The recent successes of the Affordable Care Act pose a challenge for the right, at least in theory. The more "Obamacare" works effectively, and the more Republican predictions are discredited, the more difficult it should be for conservatives to deny what is plainly true.
 
And yet, Sen. Ted Cruz (R-Texas) doesn't seem to mind. The Texas Republican delivered some predictable red meat at the Heritage Action Conservative Policy Summit yesterday, taking aim at the health care law he loves to hate.

Obamacare, he asserted, has wrought "devastation." He called it a "train wreck" that has cost millions of Americans their jobs or access to doctors of their choice, and forced employers to roll back working hours.

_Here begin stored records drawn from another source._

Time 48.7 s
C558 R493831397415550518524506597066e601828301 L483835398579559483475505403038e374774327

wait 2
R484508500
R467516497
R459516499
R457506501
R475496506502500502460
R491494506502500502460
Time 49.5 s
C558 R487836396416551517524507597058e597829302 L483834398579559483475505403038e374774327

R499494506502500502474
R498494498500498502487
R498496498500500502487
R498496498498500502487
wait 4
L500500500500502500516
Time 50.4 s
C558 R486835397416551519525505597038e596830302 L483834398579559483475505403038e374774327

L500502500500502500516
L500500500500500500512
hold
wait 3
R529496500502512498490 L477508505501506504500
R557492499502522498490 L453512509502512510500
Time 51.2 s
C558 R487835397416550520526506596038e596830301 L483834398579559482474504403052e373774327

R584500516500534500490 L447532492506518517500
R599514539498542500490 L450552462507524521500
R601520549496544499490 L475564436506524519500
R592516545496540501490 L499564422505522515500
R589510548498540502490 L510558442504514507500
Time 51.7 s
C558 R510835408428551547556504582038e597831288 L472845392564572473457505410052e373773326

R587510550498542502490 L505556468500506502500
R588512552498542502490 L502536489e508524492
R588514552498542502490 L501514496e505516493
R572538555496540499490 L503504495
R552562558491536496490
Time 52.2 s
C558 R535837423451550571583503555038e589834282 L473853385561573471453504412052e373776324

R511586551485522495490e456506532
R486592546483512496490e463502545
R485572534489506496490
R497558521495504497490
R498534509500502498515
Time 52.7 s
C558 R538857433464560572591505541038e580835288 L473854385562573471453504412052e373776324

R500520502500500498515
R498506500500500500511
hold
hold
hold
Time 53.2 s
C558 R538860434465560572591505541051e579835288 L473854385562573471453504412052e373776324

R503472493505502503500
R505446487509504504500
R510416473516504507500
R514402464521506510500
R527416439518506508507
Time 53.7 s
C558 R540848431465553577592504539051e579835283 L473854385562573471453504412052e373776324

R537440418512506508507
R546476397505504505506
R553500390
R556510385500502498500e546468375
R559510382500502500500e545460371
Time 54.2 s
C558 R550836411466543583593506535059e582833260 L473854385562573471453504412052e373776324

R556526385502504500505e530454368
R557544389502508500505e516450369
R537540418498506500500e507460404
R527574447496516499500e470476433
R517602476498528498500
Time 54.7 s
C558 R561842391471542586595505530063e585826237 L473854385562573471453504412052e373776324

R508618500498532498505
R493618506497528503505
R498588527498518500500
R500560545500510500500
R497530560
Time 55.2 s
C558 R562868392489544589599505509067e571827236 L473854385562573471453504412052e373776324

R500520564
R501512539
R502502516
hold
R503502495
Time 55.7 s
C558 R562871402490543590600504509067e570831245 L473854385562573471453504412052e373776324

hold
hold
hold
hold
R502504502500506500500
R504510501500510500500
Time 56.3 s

I find rhetoric like this fascinating because it's so completely detached from reality. If the ACA were really causing "devastation" -- and "millions" of U.S. job losses, as Cruz claimed yesterday -- it'd be pretty obvious.
 
It's not. What is obvious is the law has quickly improved the uninsured rate while producing impressive results on premiums, customer satisfaction rates, the lowest increase in health care spending in 50 years, the growing number of insurers who want to participate in exchange marketplaces, high enrollment totals with consumers who paid their premiums, the efficacy of Medicaid expansion, the efficacy of the medical-loss ratio, and reduced medical errors system-wide.
 
All of this, incidentally, comes against an inconvenient backdrop: the more the Affordable Care Act is implemented, the stronger the American economy becomes. This is not to say there's a definite causal relationship between the two, but if "Obamacare" were "devastating" the economy -- seriously, Ted, "millions" of job losses? -- the evidence is hiding extremely well.
 
I've been eager to see how Republicans respond to this, and apparently the answer is a combination of deep denial and an enthusiastic embrace of make believe.
 
Postscript: In the same speech, Cruz told the far-right crowd, "We need to repeal Common Core." Whether one approves of the education standards or disapproves, the fact remains that Congress didn't approve Common Core and there is nothing for federal lawmakers to "repeal."
 
Why the senator hasn't yet figured this out is a mystery.